I realized I'd been living in a haunted house. I couldn't face the process of ridding the house of all this built-up bad. So it got buried on the table, or shoved under the bed along with an empty Oreo tray and a crunched up beer can, the refuse of another bad stab at coping. Cleaning it all out - the triggers of my grief along with all the evidence of my burying the grief - was like rubbing the dirt out of an old, festering wound. Hurts like *mmmhmmm while you're scrubbing, but there's hope like never before when you see those clean pink edges of a wound beginning to heal. A wound healing. A clean wound. One you can look at without curling back your lips in disgust.

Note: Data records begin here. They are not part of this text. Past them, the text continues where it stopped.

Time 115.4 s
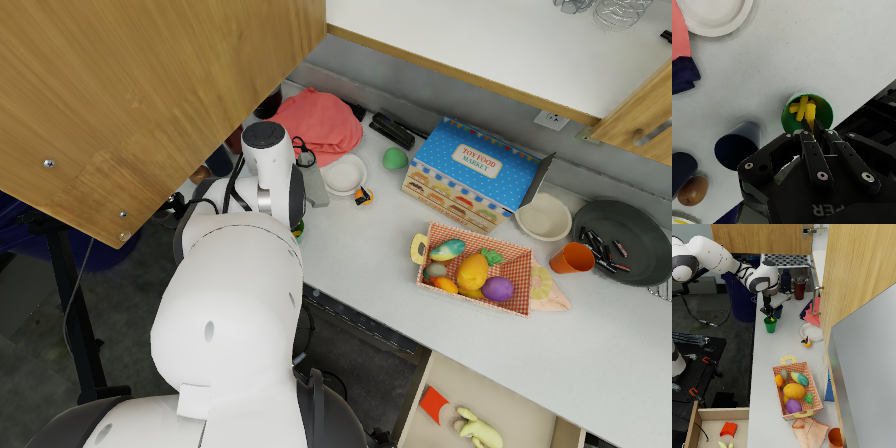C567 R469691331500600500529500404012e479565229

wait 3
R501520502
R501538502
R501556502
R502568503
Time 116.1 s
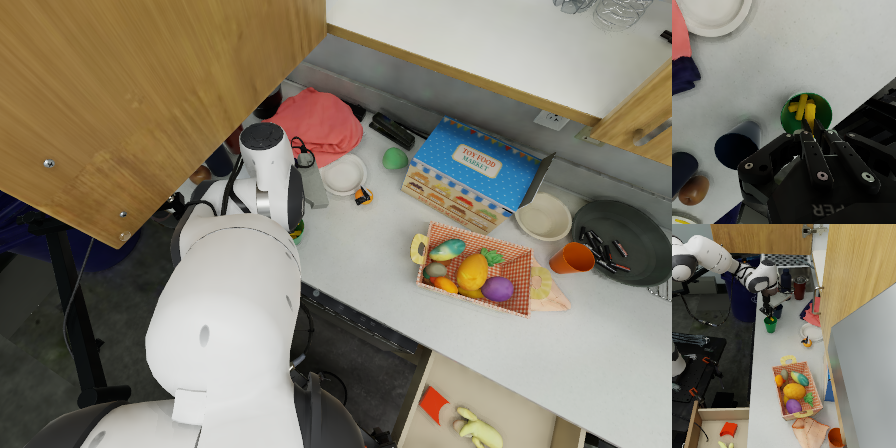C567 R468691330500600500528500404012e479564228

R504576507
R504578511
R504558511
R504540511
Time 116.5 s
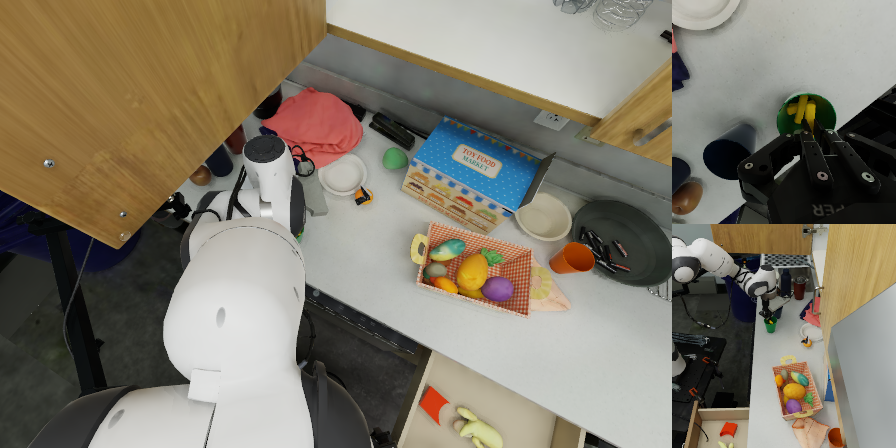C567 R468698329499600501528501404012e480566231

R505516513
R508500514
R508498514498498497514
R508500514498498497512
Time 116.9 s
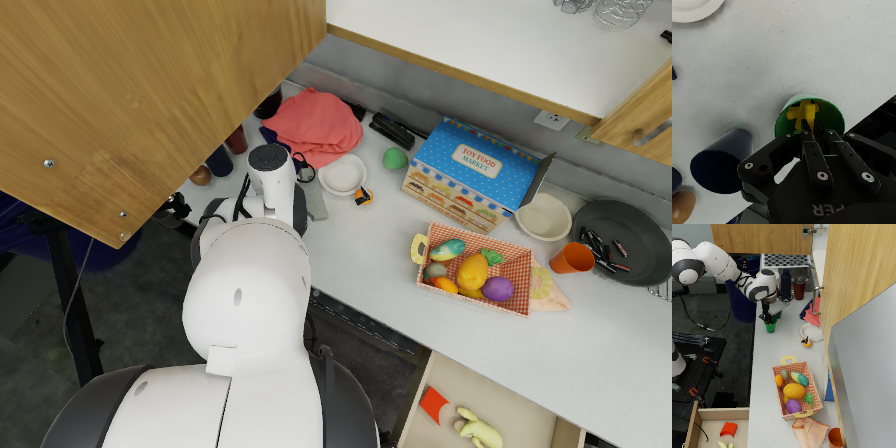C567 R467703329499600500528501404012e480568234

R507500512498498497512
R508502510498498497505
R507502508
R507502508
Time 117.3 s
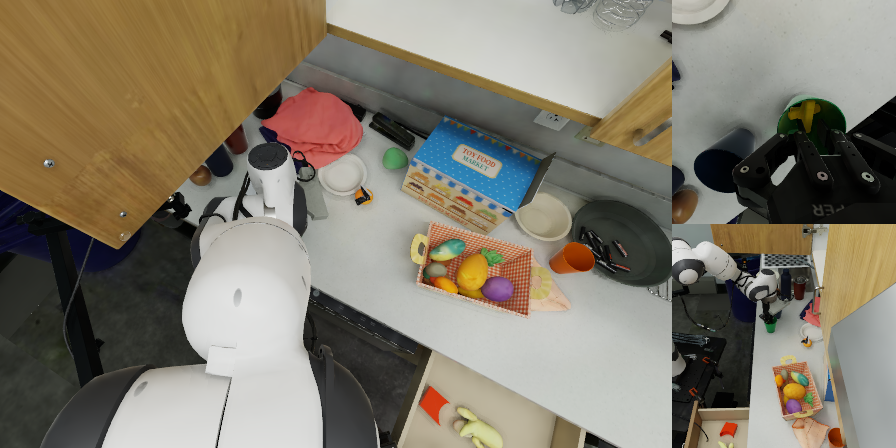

Image credit: Dorothea Lange, 1936
Cleaning out my grandma's kitchen after she died was a lesson in hoarding. Her house wasn't chock-full like you might see on the T.V. show. But the cupboards were full of cans dating back to before I was born. She was from utilitarian German stock, lived through the Depression on a hog farm in South Dakota. To her, everything had a function and you'd eventually use it, if hard pressed enough. Now I wonder, is this where it all began, for me? Is this why I am a hider, a hoarder, and a saver when it comes to grief? Why I can't look it in the eye and toss it in the garbage can and wipe my hands of it and walk away?

Image credit
The other side of my family, my mother's side, are nomads. Native Americans and French Canadian voyageurs, people who lived sparse lives carrying only necessities and the clothes on their backs. My mother is decidedly better than me at saving a few key things to remind herself when grieving, and letting go of the rest. I doubt her grief would have kept her from cleaning her house for 3 years.

How about you? Have you ever faced such crippling grief or psychological pain that you had an extreme reaction to your surroundings in your home? Which reaction did you have - did you pitch it all and start fresh, or try to push it aside and ignore it? Can you identify with me when I say I've been living in a "haunted house"? How did it feel once you reclaimed your house?